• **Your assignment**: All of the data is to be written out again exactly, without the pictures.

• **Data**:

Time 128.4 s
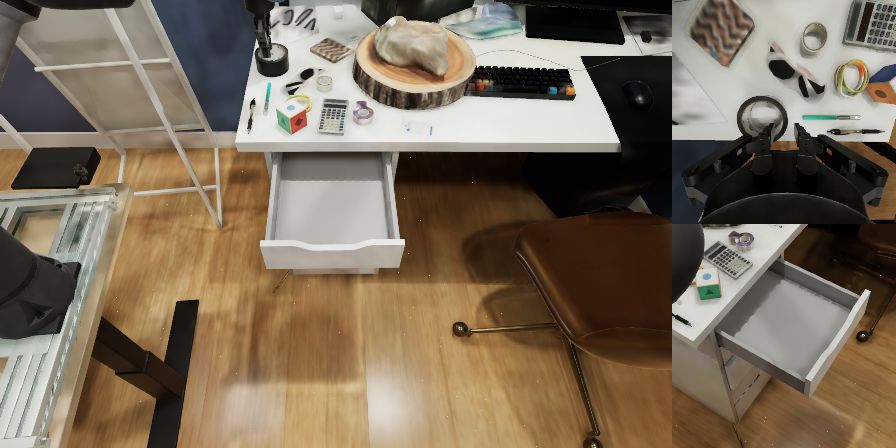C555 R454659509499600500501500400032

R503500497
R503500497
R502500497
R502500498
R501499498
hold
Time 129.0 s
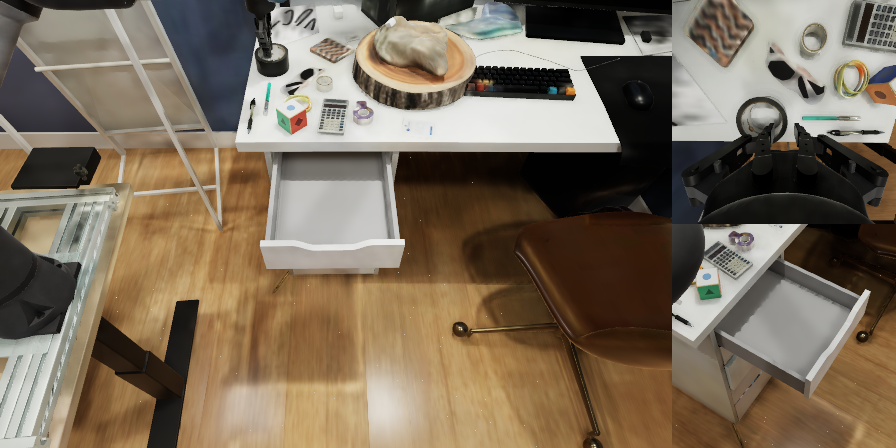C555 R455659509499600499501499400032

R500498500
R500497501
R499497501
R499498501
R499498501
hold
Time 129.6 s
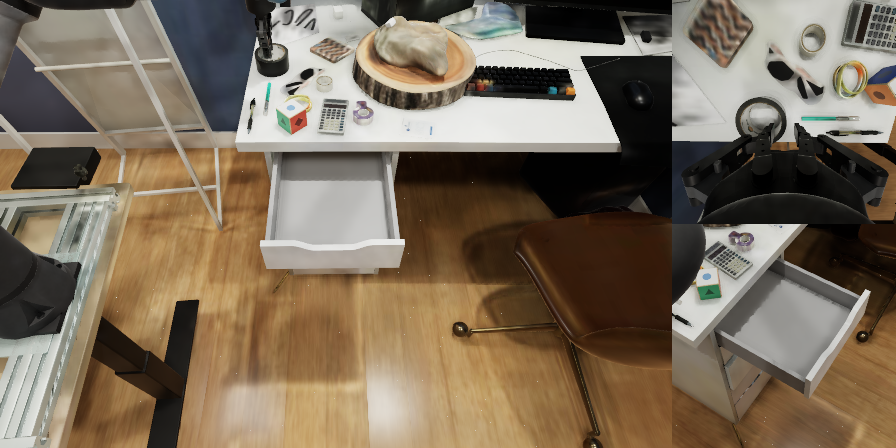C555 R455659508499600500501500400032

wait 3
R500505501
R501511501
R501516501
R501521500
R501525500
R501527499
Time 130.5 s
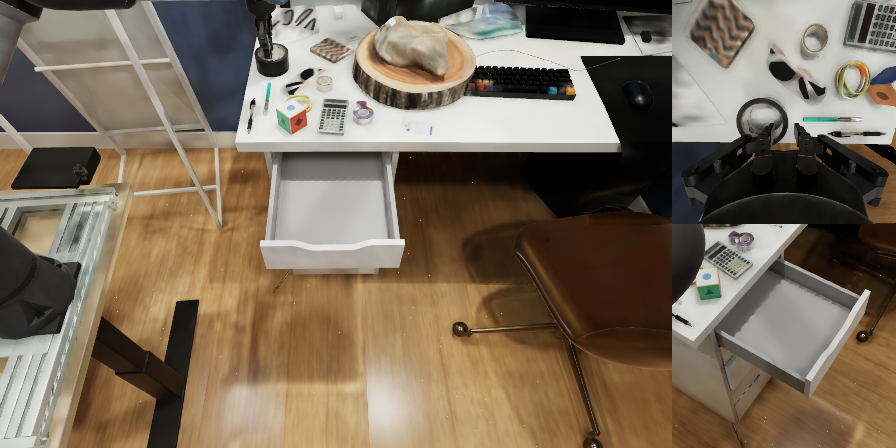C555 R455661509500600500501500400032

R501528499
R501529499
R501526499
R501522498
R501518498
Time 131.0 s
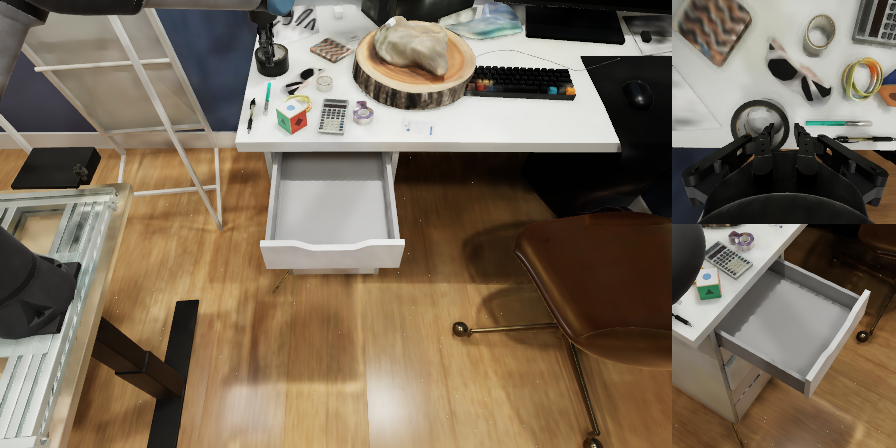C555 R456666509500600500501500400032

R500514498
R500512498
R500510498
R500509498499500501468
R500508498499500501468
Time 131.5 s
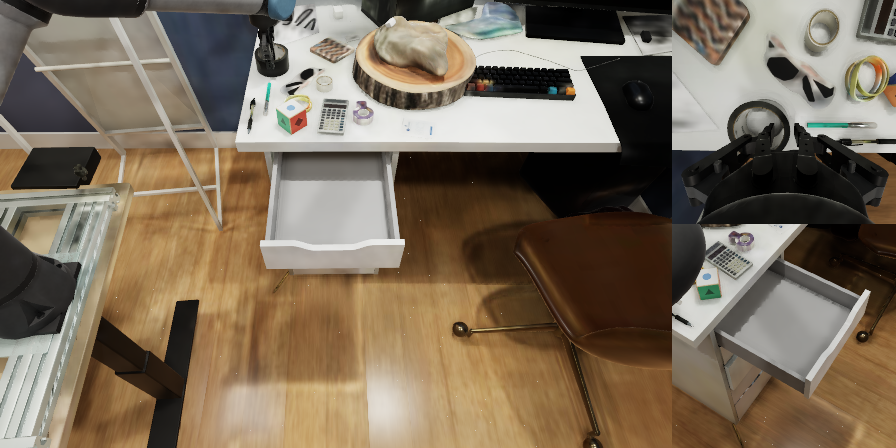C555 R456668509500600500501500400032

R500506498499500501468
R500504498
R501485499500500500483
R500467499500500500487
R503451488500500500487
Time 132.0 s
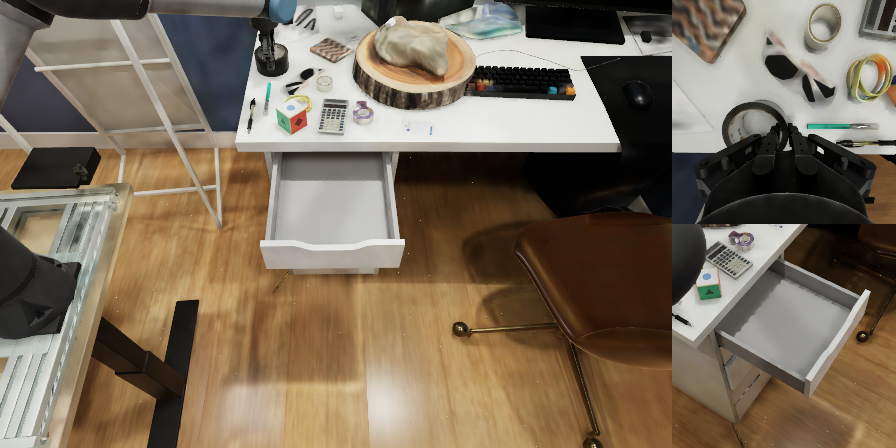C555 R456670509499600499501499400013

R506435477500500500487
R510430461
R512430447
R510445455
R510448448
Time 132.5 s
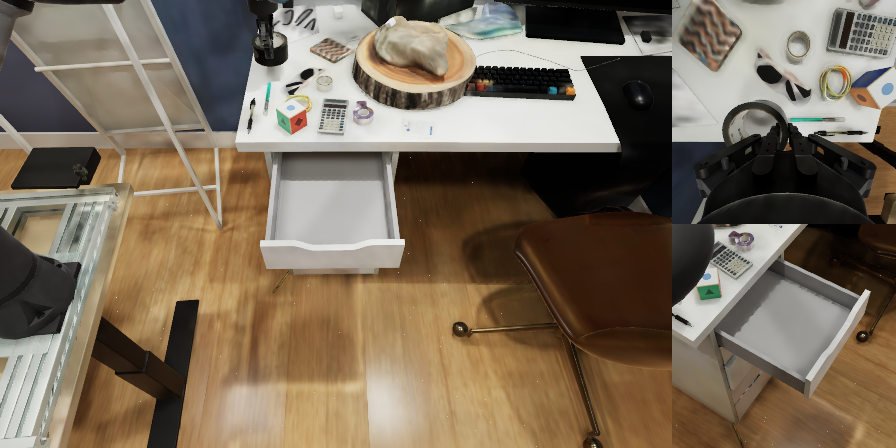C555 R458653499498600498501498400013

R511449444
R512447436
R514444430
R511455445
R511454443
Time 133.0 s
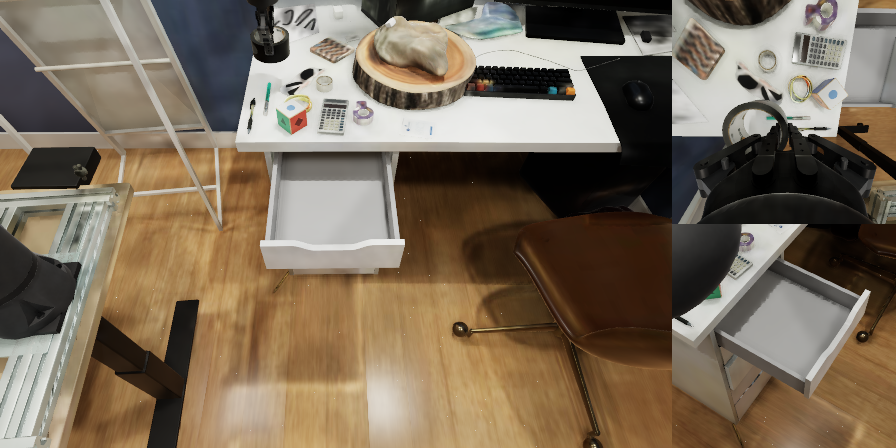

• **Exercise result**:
Time 128.4 s
C555 R454659509499600500501500400032

R503500497
R503500497
R502500497
R502500498
R501499498
hold
Time 129.0 s
C555 R455659509499600499501499400032

R500498500
R500497501
R499497501
R499498501
R499498501
hold
Time 129.6 s
C555 R455659508499600500501500400032

wait 3
R500505501
R501511501
R501516501
R501521500
R501525500
R501527499
Time 130.5 s
C555 R455661509500600500501500400032

R501528499
R501529499
R501526499
R501522498
R501518498
Time 131.0 s
C555 R456666509500600500501500400032

R500514498
R500512498
R500510498
R500509498499500501468
R500508498499500501468
Time 131.5 s
C555 R456668509500600500501500400032

R500506498499500501468
R500504498
R501485499500500500483
R500467499500500500487
R503451488500500500487
Time 132.0 s
C555 R456670509499600499501499400013

R506435477500500500487
R510430461
R512430447
R510445455
R510448448
Time 132.5 s
C555 R458653499498600498501498400013

R511449444
R512447436
R514444430
R511455445
R511454443
Time 133.0 s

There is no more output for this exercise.